Over the course of three days of talks by writers, academics, and policy-makers —including writers Jon Lee Anderson, Ann Louise Bardach, historian Louis Perez, former Presidential advisor Dan Restrepo, and many more — it became clear that the sentiment also refers to how Cuba is discussed in the United States. Even as expert after expert confirmed that support for the trade and travel embargo sits at an all-time low among both politicians and the American public, they confirmed that the act of Congress required to fully dismantle it wouldn’t happen anytime soon. Yet, experts also pointed out that the six months between November’s midterm elections and next April’s Summit of the Americas stand as a window in which the unpredictable could, potentially, occur.
“We should just do it, unilaterally,” said ex-White House council Greg Craig, sketching out steps that President Obama could take, no strings attached, to render the embargo toothless. Personally attend the Summit of the Americas in Panama, where Raúl Castro will be in attendance, for one. Re-establish diplomatic relations with the country. Take Cuba off the list of state sponsors of terrorism, to which it was added in 1982 for supporting Latin American groups designated as terrorist by the U.S. — something Cuba no longer does. Lift travel restrictions for all Americans, a step long-supported by members of Congress from both sides of the aisle, including Massachusetts’ Rep. Jim McGovern, D, Arizona’s Sen. Jeff Flake, R.
Here are others who’ve come out against the embargo in the last few months: Hillary Clinton, Florida gubernatorial candidate Charlie Crist, and the entirety of the New York Times editorial board, whose recent editorial summarized the reasons for ending the embargo. Extend the time period examined to a few years and account for double-speak, and that list also includes Cuban-American businessman Carlos Saladrigas and sugar tycoon Alfonso Fanjul, who reported after various visits to the island that he’d invest in Cuba were it legal to do so.

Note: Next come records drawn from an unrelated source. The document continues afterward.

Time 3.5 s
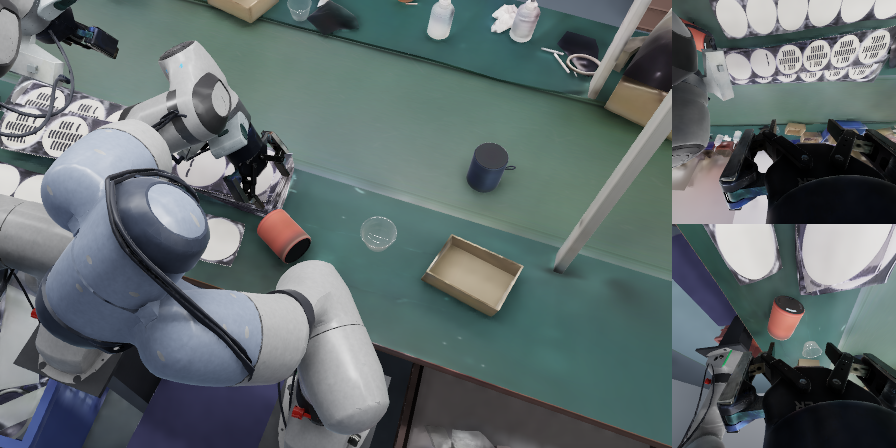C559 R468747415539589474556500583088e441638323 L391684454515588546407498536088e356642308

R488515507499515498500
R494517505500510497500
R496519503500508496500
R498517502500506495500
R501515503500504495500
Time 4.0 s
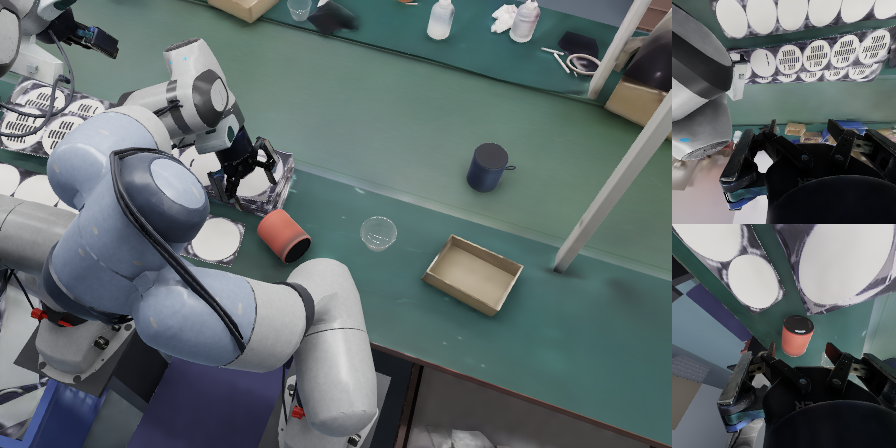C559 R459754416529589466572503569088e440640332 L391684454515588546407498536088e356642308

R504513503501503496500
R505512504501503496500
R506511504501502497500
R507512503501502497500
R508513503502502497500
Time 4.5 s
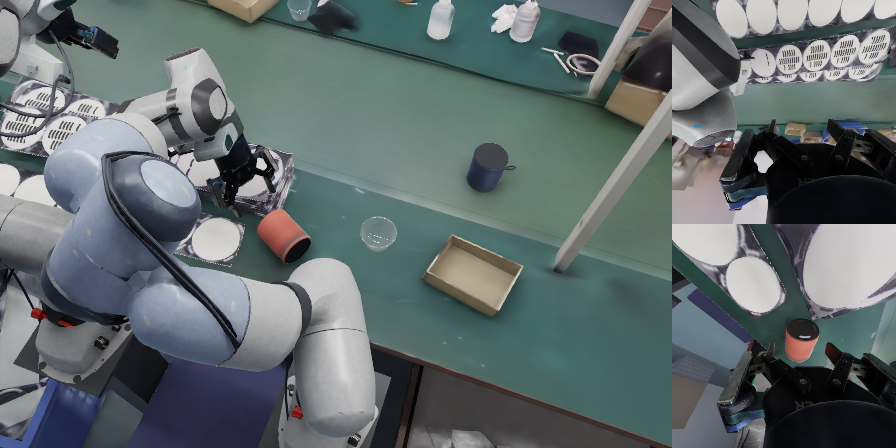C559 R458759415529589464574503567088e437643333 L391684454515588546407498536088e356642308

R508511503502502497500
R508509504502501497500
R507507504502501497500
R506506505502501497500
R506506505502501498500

An open letter to the President outlining the steps he could take under executive authority to encourage change in Cuba via engagement garnered signatures from a host of thinktankers, including Anne-Marie Slaughter and John Negroponte.

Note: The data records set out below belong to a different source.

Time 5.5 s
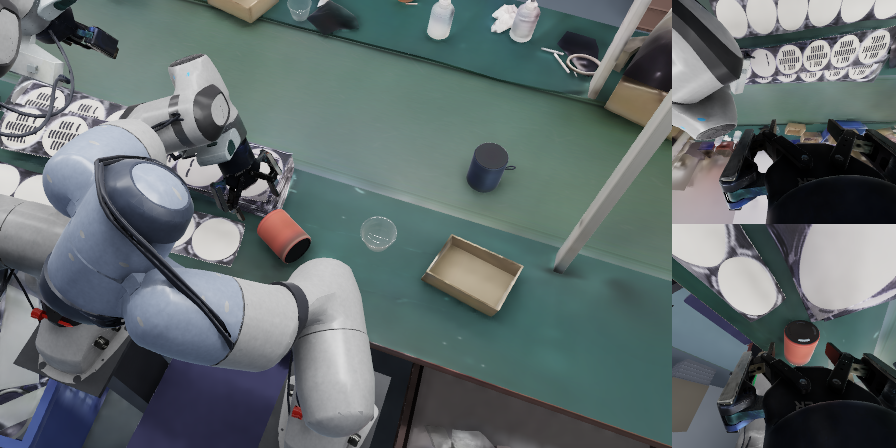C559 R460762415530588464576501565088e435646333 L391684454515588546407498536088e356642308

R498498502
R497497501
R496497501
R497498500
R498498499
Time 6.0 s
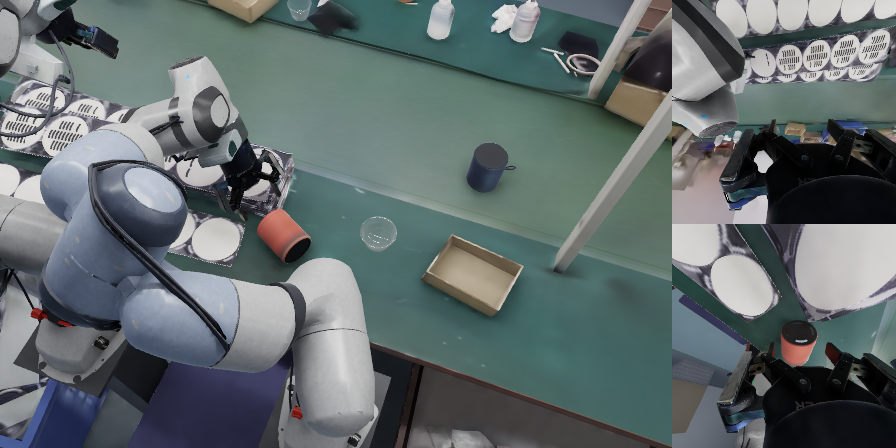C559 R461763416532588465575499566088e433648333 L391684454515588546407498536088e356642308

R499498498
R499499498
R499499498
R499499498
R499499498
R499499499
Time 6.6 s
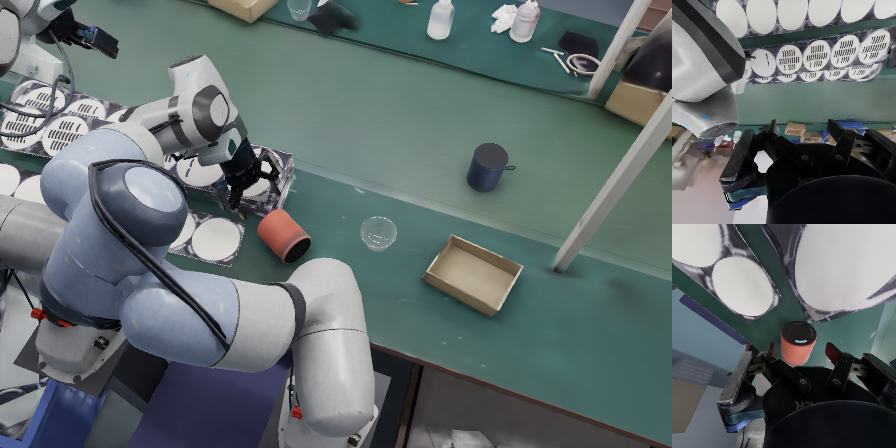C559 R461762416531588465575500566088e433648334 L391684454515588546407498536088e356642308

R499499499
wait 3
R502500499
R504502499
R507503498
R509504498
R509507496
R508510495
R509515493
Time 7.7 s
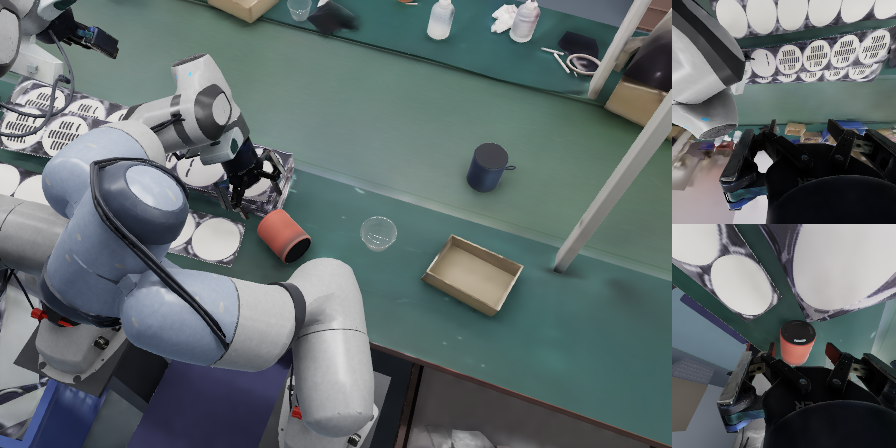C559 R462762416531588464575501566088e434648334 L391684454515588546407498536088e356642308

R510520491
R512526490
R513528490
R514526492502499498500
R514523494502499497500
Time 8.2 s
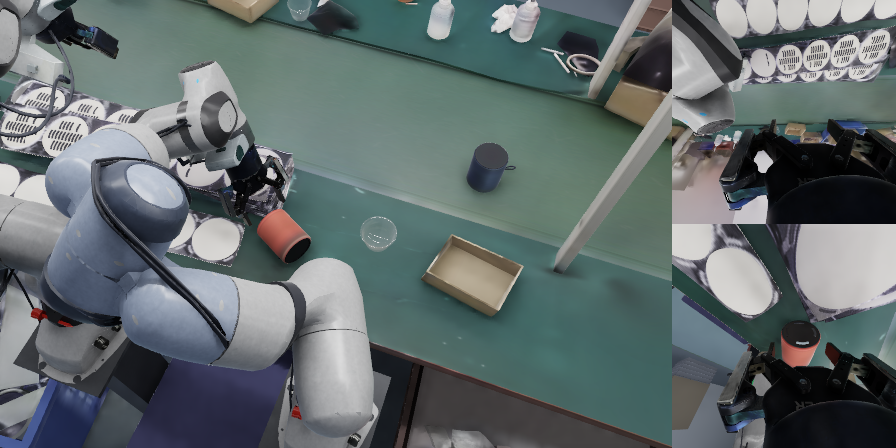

Were this an issue on which the American public could vote, two separate polls conducted this year confirm that the embargo would not be long for this world. The 2014 FIU Cuba Poll revealed that almost three-quarters of Cubans living in Miami-Dade County believe that the embargo has not worked. “Cubans may be intransigent, but we’re not stupid,” said Guillermo Grenier, FIU sociology professor and the poll’s author, as he presented its results. Peter Schechter, director of the Atlantic Council’s Adrienne Arsht Latin America Center, reported that 63 percent of Florida favors changing U.S. policy toward Cuba. “Polls don’t usually give you 65 percent,” he said. “The notion that Florida is a poisoned chalice that no politician can touch is not true anymore.”

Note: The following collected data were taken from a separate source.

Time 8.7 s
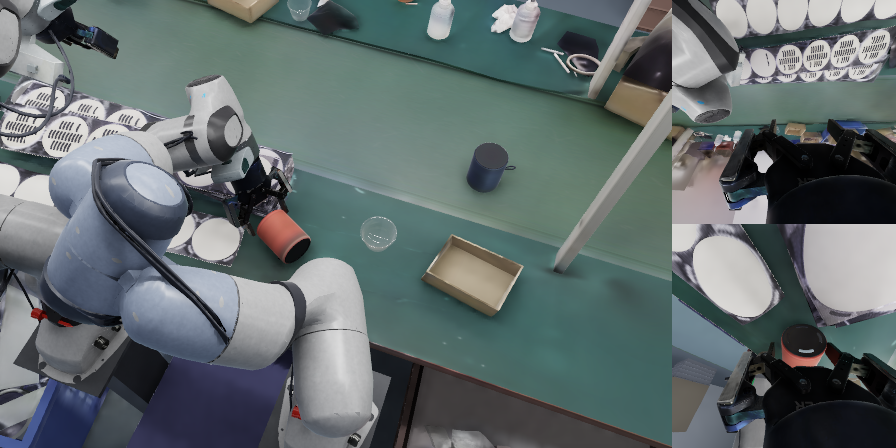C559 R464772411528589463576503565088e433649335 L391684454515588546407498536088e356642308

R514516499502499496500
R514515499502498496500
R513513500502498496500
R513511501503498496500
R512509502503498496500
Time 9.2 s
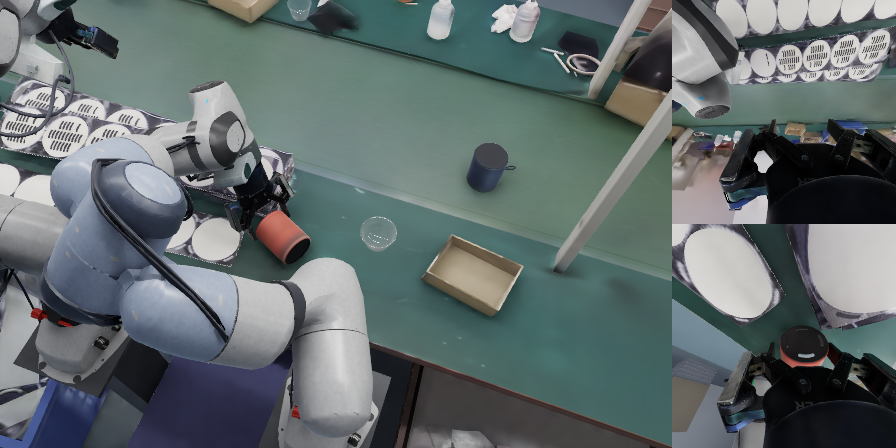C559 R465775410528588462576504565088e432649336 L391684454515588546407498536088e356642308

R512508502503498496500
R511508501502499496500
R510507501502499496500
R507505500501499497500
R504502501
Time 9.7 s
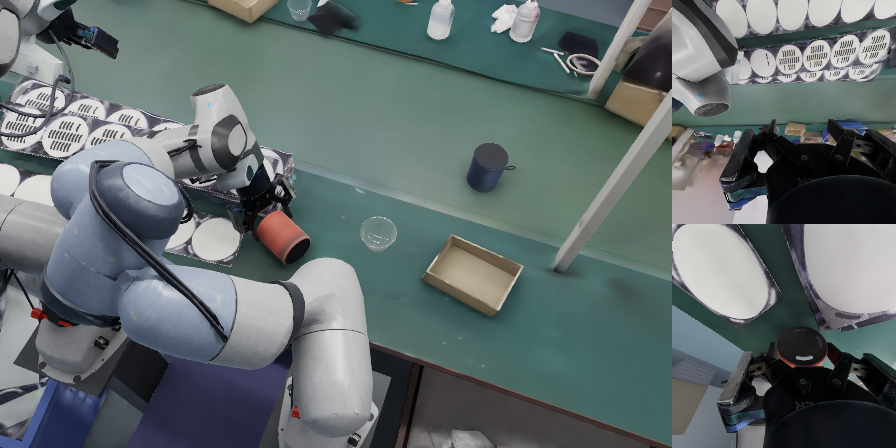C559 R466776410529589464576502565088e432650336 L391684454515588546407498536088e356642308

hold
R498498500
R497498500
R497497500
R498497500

Within this context, the U.S.’s elected officials seem to be the party generating a narrative that doesn’t match the evidence provided by the American public: widespread skepticism of the embargo’s efficacy, a desire to engage Cuba, and the acknowledgement of how useful investment can be to coax change along. Come November, will voters reveal that they want the storyline united with its reality?